無理やりにでも「まぁいいか」と考えてみる

(2)心に細かい目盛りを作る

とくに勝ち負けにこだわり生真面目な完璧主義の人は、前述した「0・100思考」に陥りやすい。100かゼロか、黒か白か、勝つか負けるか、といった具合である。100点満点だけを求めて自分を追い込みそうになったときに、無理やりにでも「少々できなくても、まあいいか」「70点ぐらいでも上出来じゃないか」と考えるようにする。自分で自分の心の中にもっと細かい目盛りを作ろう、ということだ。

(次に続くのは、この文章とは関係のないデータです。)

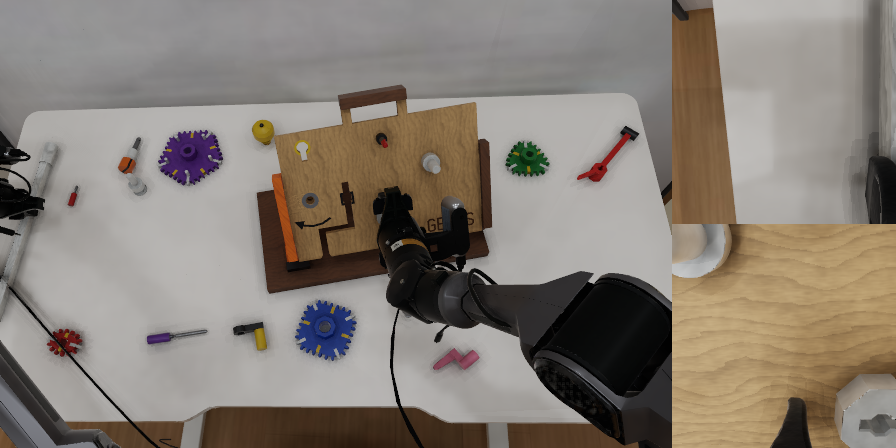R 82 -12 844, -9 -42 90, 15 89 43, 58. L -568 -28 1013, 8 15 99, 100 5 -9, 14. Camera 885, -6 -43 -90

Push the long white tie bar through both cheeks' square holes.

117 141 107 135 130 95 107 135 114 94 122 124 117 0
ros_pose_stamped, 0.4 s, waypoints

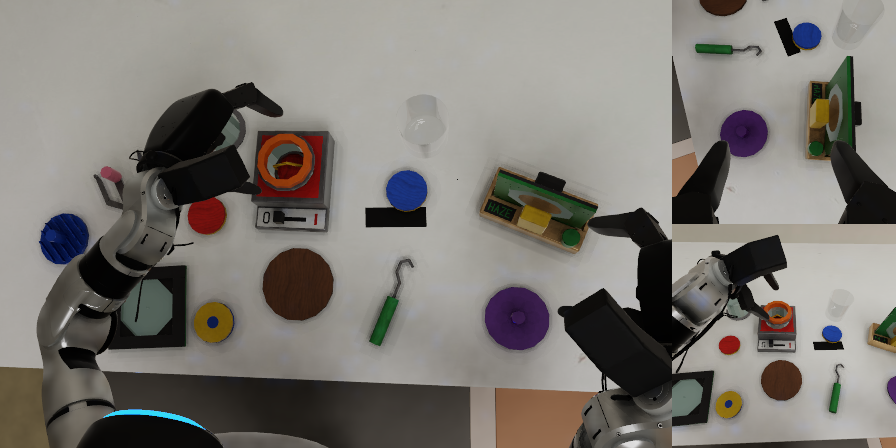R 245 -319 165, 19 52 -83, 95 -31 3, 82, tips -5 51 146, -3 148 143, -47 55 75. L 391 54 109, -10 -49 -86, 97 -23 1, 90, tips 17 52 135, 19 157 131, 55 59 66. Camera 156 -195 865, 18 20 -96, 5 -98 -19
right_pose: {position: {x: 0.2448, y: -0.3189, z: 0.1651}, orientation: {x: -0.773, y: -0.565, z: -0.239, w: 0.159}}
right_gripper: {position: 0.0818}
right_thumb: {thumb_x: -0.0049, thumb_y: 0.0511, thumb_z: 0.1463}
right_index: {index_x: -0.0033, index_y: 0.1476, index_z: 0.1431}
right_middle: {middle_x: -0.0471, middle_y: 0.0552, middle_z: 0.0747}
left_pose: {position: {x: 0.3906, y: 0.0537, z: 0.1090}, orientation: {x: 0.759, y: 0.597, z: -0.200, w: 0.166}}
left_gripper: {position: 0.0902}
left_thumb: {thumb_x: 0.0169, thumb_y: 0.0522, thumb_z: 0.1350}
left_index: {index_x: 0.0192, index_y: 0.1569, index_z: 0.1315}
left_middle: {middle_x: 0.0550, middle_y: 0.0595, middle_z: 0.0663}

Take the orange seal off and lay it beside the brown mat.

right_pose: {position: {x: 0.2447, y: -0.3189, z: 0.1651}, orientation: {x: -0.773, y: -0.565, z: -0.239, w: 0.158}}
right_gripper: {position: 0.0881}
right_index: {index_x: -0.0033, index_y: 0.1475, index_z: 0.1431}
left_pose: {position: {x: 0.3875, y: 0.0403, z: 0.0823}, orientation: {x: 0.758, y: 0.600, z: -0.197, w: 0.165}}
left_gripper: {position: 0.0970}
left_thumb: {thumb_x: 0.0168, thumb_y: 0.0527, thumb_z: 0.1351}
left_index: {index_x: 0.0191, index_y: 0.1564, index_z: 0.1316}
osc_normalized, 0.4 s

つまり、0点と100点の間には、たくさんの目盛りがあるのである。「100パーセント失敗した」と思ったことでもよくふり返ってみると、20パーセントくらいはうまくいったこともあるはず。人生は「勝ち負け」だけで測れるものではない。ましてや、ときには「負けるが勝ち」なこともあるくらいだ。

(3)立場を置き換えてみる

3つめは(1)に近い考え方だが、ストレスを感じている自分をほかの誰かと置き換えて考えてみるという方法だ。例えば自分がひどく落ち込んでいるとき、「もしそう落ち込んでいるのが○○だったら、自分はどんな言葉をかけてあげるだろうか」と考えてみるのだ。

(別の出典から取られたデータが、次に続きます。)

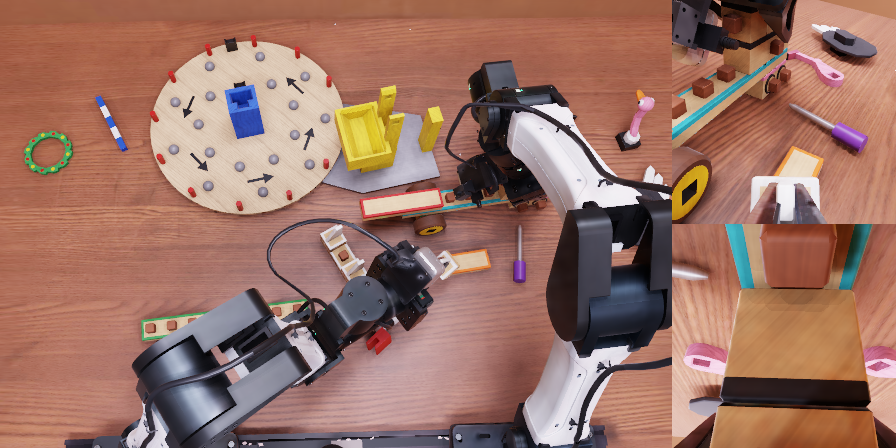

置き換える相手は親しい友達や先輩、家族などがいい。大切な人のストレスを緩和してあげるために、自分ならどういう言葉をかけてあげるかを親身になって考えてみる。それが、「今、ストレスを感じている自分」と客観的に向き合い、陥りがちな極端な自動思考に気づく糸口になる。こうした方法を試みることで、少しずつ自動思考の落とし穴を回避できるようになり、かけがえのない、自分の腸にやさしい自分になることができる。

おなかの不調には複数の要因が存在することが多い

以上、これまで過敏性腸症候群の原因のひとつ、ストレスに起因する「脳腸相関のバグ」について解説してきた。

江田証『超一流の腸活術 最高のパフォーマンスを生み出すための食事法と習慣』(KADOKAWA)
江田証『超一流の腸活術 最高のパフォーマンスを生み出すための食事法と習慣』(KADOKAWA)

ただし、おなかの不調の原因はひとつだけではなく、複数の要因が存在することが多い。おなかの不調の原因は、「全部がストレス」ではないのだ。「先生、どうしてストレスのない会社が休みの土日にも腹痛や下痢が出るんですか?」と患者からよく聞かれる質問が存在するのがその証拠である。

例えば、おなかの不調は、ストレス以外にも、「FODMAP(フォドマップ)」という糖質に対して耐性がなかったり、「小腸内細菌異常増殖症(SIBO/シーボ)が存在していたり(過敏性腸症候群の3分の2には小腸内の細菌が増えすぎていることがわかっている)、胆汁の分泌・吸吸障害や腸管アレルギーが関与していることもある(『超一流の腸活術』参照)。これらをひとつひとつ吟味し、改善することで、今までひとりで泣きながら戦ってきた孤独でつらい闘いが終結し、あなたが、常に腸のことを意識せざるをえない毎日から解放され、あなたの人生があたり前の幸福を取り戻すことを祈っている。

※参照文献:Natsui K, et al. “Escherichia coli-derived outer-membrane vesicles induce immune activation and progression of cirrhosis in mice and humans.” Liver International (2023).